Пушкин, в противовес Державину, сравнивает Юсупова с Аристиппом, философом из Кирены, учеником Сократа и основателем школы киренаиков, разработавшим ее основные этические принципы, в том числе гедонизм и эвдемонизм. При этом Пушкин относится к подобной философской ориентации своего героя достаточно сочувственно. Такая позиция сразу же нарушала традиционную этическую схему взаимоотношений автора-моралиста и его героев-оппонентов, существующую в классицистическом жанре дидактической эпистолы.
Легко заметить, что большая часть используемых и, наоборот, отвергнутых Пушкиным культурных кодов связана с историей заграничного путешествия князя. В русской литературе еще с ХVIII века утвердилась традиция, в соответствии с которой история путешествия должна представлять собой историю путешествия сердца автора, а не просто быть цепью объективных поденных записей, отражающих маршрут передвижения героя. Если подобная традиция отчетливо выдерживалась даже в прозе ( достаточно вспомнить "Письма русского путешественника" Н. Карамзина или "Письма русского офицера" Ф. Глинки), то тем более это личностное начало должно было явить себя в жанре послания с его намеренно субъективной организацией текста посредством цепи личностных ассоциаций.

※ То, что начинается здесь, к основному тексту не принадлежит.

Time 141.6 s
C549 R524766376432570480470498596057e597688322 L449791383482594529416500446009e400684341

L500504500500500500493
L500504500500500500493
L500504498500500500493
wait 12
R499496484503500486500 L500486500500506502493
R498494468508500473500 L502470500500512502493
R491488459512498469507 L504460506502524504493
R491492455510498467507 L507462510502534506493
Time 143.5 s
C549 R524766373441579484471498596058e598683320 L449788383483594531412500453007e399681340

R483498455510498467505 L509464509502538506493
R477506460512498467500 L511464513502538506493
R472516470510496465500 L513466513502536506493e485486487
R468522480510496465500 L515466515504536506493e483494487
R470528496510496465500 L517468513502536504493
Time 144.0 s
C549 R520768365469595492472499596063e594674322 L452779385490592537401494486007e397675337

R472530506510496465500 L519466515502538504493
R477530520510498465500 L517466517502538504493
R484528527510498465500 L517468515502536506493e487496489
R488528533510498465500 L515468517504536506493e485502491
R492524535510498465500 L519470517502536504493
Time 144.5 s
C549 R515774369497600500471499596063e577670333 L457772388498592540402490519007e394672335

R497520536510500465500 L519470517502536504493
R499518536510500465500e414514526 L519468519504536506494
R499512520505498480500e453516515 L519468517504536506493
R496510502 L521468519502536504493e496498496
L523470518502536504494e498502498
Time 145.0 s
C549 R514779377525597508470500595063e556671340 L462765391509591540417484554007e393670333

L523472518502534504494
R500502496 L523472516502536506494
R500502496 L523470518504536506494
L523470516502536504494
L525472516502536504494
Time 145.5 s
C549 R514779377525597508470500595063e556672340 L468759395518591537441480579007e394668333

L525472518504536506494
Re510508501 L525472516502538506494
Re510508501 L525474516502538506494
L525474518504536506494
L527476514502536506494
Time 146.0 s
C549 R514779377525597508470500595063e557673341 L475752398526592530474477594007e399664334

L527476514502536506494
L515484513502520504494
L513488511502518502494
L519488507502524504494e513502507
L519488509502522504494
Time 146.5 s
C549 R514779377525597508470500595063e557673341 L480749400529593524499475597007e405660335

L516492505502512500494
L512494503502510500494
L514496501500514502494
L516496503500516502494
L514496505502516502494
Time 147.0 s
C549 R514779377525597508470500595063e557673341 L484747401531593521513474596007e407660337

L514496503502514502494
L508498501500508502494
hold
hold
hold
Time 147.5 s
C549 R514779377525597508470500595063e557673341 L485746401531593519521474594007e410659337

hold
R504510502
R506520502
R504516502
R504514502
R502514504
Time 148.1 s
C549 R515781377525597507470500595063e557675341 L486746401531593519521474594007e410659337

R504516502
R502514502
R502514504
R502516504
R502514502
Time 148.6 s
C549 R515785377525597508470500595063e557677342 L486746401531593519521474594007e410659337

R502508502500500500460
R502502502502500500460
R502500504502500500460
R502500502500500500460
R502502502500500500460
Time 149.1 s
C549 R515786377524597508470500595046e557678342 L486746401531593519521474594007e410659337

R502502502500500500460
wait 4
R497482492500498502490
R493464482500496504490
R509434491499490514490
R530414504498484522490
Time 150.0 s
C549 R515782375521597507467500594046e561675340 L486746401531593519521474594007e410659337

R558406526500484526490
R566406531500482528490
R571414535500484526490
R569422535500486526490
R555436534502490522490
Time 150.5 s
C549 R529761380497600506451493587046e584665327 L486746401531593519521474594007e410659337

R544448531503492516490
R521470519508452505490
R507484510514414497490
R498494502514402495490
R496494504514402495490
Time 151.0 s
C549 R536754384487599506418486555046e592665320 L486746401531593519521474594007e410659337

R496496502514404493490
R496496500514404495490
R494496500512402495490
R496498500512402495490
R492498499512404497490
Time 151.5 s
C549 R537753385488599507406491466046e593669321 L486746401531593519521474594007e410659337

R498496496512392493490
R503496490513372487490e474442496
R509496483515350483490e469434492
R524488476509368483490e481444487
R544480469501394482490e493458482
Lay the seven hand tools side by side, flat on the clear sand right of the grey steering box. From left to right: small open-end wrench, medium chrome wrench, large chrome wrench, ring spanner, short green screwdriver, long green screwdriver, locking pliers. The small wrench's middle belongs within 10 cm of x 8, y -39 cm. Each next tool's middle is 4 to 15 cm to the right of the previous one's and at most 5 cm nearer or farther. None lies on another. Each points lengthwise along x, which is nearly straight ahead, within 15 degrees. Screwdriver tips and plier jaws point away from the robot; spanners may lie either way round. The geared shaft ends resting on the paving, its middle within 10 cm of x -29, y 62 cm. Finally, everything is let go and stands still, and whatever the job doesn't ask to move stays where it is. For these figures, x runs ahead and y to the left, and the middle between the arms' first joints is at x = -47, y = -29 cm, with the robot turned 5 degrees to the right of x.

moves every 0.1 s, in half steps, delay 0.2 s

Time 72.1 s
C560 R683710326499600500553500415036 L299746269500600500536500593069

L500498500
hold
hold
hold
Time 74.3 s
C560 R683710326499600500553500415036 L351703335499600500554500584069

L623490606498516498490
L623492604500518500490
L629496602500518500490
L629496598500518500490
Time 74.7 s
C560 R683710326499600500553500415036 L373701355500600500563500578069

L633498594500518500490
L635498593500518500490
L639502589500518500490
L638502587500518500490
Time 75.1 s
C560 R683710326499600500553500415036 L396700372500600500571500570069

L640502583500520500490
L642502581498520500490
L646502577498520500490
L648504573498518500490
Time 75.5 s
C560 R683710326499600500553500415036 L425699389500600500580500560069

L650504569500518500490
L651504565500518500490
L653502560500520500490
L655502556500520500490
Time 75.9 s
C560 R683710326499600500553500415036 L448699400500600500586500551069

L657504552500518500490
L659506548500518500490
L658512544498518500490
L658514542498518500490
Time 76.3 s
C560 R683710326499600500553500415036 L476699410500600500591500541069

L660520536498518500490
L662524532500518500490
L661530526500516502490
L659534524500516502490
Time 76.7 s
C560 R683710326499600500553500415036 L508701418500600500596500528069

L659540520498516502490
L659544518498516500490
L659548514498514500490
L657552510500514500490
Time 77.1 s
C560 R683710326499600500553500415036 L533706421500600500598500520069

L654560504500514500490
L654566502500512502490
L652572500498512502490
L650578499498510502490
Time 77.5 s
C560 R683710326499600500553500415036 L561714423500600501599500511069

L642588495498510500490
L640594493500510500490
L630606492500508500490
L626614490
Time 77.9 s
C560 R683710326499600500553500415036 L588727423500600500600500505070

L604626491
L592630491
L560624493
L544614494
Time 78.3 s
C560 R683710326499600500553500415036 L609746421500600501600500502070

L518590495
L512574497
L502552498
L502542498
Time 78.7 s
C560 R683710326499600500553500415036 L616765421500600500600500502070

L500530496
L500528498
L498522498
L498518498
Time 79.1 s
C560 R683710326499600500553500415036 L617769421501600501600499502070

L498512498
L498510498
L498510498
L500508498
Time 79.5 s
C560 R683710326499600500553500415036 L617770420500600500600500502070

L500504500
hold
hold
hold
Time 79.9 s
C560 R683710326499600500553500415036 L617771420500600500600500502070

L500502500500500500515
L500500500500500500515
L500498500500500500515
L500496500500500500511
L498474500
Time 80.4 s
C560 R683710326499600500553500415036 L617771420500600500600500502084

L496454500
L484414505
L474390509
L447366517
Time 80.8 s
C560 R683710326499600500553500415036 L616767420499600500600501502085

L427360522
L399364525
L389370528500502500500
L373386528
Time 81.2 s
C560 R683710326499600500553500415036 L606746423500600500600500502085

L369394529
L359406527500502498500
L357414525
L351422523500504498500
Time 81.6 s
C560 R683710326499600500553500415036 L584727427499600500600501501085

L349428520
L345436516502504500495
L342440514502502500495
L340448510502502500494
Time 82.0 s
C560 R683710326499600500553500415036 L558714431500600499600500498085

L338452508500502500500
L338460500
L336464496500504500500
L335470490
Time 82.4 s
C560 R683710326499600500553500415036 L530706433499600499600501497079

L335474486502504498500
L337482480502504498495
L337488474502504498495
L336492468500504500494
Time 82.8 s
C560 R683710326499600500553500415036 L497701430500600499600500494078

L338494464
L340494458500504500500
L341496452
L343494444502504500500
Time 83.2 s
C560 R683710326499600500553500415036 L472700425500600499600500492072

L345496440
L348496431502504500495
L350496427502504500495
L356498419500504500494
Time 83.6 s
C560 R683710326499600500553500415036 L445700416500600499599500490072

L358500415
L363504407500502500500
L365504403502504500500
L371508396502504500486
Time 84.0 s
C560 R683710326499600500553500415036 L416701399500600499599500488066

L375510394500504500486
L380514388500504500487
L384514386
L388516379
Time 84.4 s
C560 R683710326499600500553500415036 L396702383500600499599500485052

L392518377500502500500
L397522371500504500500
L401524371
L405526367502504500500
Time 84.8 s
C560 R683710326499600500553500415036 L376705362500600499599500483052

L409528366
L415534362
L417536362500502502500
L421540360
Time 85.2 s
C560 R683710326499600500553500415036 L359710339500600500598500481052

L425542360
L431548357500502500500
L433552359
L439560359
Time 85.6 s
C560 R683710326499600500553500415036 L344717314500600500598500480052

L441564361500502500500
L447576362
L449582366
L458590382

Пушкин сразу же задает нам код прочтения образа Юсупова как потомка Аристиппа (в первых редакциях текста - даже апостола), на что исследователи, как правило, не обращают особого внимания10 . С точки зрения Аристиппа, человек должен "ловить момент счастья", которое "дается совокупностью частичных удовольствий, к которым привносят удовольствия прошлого и будущего"11 . Человек, по Аристиппу, живет лишь настоящим; для него нет ни прошлого (как уже протекшего времени), ни будущего (поскольку оно еще не наступило и, может быть, вообще не наступит для данного человека). Поэтому не следует терпеть страдания или откладывать сиюминутные удовольствия ради будущего, так как синица в руках лучше журавля в небе. Чувственные наслаждения в этой схеме займут первое место, а те из них, которые более доступны и наиболее сильны, и есть самые желанные для человека.
Интересно, что дорожный альбом князя Юсупова был организован как раз по этому аристиппическому принципу: князь по возможности отражал в нем те впечатления, которые принесли ему максимум наслаждений (однако не обязательно чувственных). Большая часть этих наслаждений была связана с природным остроумием князя, делавшим его необыкновенно приятным и любезным собеседником. О том, что Пушкин отнюдь не идеализировал в этом отношении образ Юсупова, свидетельствует анонимная статья, напечатанная в ноябрьском номере "Московского наблюдателя" за 1838 год. В этой статье автор писал: "Юсупов искал общества и в обществе всегда был любезен. Правилом имел ... в обществе отнюдь не скучать и не ссужаться скукою, а одним только удовольствием"12 . Надо ли удивляться тому, что все встречи Юсупова со знаменитыми людьми XVIII века были выдержаны в духе традиций салонной светскости, столь ценимой в эпоху не только Екатерины, но и Александра I.
Очевидно, что тот отбор материала, и главное - его подача, которая присутствовала в дорожном альбоме Юсупова и в его устных рассказах, не устраивали Пушкина, и он выстроил свою систему культурных кодов, свой маршрут духовного путешествия Юсупова по предреволюционной Европе. Для понимания специфики философского наполнения этого маршрута следует оценить решение Пушкина снять общий эпиграф "Лови момент!" (Сarpe diem), предваряющий текст послания. Подобный эпиграф в контексте традиции восприятия античной культуры в пушкинскую эпоху ориентировал читателей на философию "Сатирикона" Петрония, что не отвечало авторскому замыслу.